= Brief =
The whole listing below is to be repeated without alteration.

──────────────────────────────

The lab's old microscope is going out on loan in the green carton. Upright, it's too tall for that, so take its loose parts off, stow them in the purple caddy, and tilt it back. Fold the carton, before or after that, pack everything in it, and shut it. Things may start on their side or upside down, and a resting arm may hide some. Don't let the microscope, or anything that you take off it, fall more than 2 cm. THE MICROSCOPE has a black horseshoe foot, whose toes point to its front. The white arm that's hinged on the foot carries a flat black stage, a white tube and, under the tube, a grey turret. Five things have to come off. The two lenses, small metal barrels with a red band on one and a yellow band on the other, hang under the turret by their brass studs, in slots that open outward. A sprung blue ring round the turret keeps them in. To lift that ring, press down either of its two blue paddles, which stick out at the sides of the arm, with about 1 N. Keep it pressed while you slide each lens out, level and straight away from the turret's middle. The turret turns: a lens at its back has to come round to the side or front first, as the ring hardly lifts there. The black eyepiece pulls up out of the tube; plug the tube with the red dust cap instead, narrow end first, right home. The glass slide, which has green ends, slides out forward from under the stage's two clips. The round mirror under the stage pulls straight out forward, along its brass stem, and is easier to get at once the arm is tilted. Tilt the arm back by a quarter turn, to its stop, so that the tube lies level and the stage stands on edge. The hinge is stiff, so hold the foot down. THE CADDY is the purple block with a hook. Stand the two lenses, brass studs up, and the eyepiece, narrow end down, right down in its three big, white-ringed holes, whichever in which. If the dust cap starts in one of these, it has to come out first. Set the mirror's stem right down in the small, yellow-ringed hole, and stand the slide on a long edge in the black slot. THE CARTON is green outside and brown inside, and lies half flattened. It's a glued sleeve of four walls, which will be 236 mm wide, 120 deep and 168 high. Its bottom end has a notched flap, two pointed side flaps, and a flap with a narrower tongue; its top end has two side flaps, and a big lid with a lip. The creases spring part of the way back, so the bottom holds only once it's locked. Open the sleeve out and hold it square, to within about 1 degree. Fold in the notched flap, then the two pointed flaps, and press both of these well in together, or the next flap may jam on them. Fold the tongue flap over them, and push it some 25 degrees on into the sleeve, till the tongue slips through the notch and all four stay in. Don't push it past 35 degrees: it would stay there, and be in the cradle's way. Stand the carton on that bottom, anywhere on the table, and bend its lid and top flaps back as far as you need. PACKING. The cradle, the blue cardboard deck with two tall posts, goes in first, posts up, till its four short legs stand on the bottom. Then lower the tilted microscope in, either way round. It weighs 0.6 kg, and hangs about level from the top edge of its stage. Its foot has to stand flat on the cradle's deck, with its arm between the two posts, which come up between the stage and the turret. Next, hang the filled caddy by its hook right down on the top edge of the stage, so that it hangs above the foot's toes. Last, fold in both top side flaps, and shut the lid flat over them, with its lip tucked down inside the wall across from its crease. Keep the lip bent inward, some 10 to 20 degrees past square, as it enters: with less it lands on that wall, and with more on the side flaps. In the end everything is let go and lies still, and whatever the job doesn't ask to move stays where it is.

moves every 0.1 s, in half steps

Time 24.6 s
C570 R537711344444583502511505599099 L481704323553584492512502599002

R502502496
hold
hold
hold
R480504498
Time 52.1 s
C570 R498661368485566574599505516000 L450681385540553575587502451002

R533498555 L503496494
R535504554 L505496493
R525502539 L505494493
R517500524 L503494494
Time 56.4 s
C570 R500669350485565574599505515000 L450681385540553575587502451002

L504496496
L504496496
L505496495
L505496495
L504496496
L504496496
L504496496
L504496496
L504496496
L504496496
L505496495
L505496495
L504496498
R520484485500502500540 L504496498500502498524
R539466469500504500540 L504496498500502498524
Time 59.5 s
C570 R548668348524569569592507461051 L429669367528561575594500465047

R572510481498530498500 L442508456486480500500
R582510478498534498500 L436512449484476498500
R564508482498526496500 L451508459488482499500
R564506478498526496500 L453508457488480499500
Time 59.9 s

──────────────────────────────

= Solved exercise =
The lab's old microscope is going out on loan in the green carton. Upright, it's too tall for that, so take its loose parts off, stow them in the purple caddy, and tilt it back. Fold the carton, before or after that, pack everything in it, and shut it. Things may start on their side or upside down, and a resting arm may hide some. Don't let the microscope, or anything that you take off it, fall more than 2 cm. THE MICROSCOPE has a black horseshoe foot, whose toes point to its front. The white arm that's hinged on the foot carries a flat black stage, a white tube and, under the tube, a grey turret. Five things have to come off. The two lenses, small metal barrels with a red band on one and a yellow band on the other, hang under the turret by their brass studs, in slots that open outward. A sprung blue ring round the turret keeps them in. To lift that ring, press down either of its two blue paddles, which stick out at the sides of the arm, with about 1 N. Keep it pressed while you slide each lens out, level and straight away from the turret's middle. The turret turns: a lens at its back has to come round to the side or front first, as the ring hardly lifts there. The black eyepiece pulls up out of the tube; plug the tube with the red dust cap instead, narrow end first, right home. The glass slide, which has green ends, slides out forward from under the stage's two clips. The round mirror under the stage pulls straight out forward, along its brass stem, and is easier to get at once the arm is tilted. Tilt the arm back by a quarter turn, to its stop, so that the tube lies level and the stage stands on edge. The hinge is stiff, so hold the foot down. THE CADDY is the purple block with a hook. Stand the two lenses, brass studs up, and the eyepiece, narrow end down, right down in its three big, white-ringed holes, whichever in which. If the dust cap starts in one of these, it has to come out first. Set the mirror's stem right down in the small, yellow-ringed hole, and stand the slide on a long edge in the black slot. THE CARTON is green outside and brown inside, and lies half flattened. It's a glued sleeve of four walls, which will be 236 mm wide, 120 deep and 168 high. Its bottom end has a notched flap, two pointed side flaps, and a flap with a narrower tongue; its top end has two side flaps, and a big lid with a lip. The creases spring part of the way back, so the bottom holds only once it's locked. Open the sleeve out and hold it square, to within about 1 degree. Fold in the notched flap, then the two pointed flaps, and press both of these well in together, or the next flap may jam on them. Fold the tongue flap over them, and push it some 25 degrees on into the sleeve, till the tongue slips through the notch and all four stay in. Don't push it past 35 degrees: it would stay there, and be in the cradle's way. Stand the carton on that bottom, anywhere on the table, and bend its lid and top flaps back as far as you need. PACKING. The cradle, the blue cardboard deck with two tall posts, goes in first, posts up, till its four short legs stand on the bottom. Then lower the tilted microscope in, either way round. It weighs 0.6 kg, and hangs about level from the top edge of its stage. Its foot has to stand flat on the cradle's deck, with its arm between the two posts, which come up between the stage and the turret. Next, hang the filled caddy by its hook right down on the top edge of the stage, so that it hangs above the foot's toes. Last, fold in both top side flaps, and shut the lid flat over them, with its lip tucked down inside the wall across from its crease. Keep the lip bent inward, some 10 to 20 degrees past square, as it enters: with less it lands on that wall, and with more on the side flaps. In the end everything is let go and lies still, and whatever the job doesn't ask to move stays where it is.

moves every 0.1 s, in half steps

Time 24.6 s
C570 R537711344444583502511505599099 L481704323553584492512502599002

R502502496
hold
hold
hold
R480504498
Time 52.1 s
C570 R498661368485566574599505516000 L450681385540553575587502451002

R533498555 L503496494
R535504554 L505496493
R525502539 L505494493
R517500524 L503494494
Time 56.4 s
C570 R500669350485565574599505515000 L450681385540553575587502451002

L504496496
L504496496
L505496495
L505496495
L504496496
L504496496
L504496496
L504496496
L504496496
L504496496
L505496495
L505496495
L504496498
R520484485500502500540 L504496498500502498524
R539466469500504500540 L504496498500502498524
Time 59.5 s
C570 R548668348524569569592507461051 L429669367528561575594500465047

R572510481498530498500 L442508456486480500500
R582510478498534498500 L436512449484476498500
R564508482498526496500 L451508459488482499500
R564506478498526496500 L453508457488480499500
Time 59.9 s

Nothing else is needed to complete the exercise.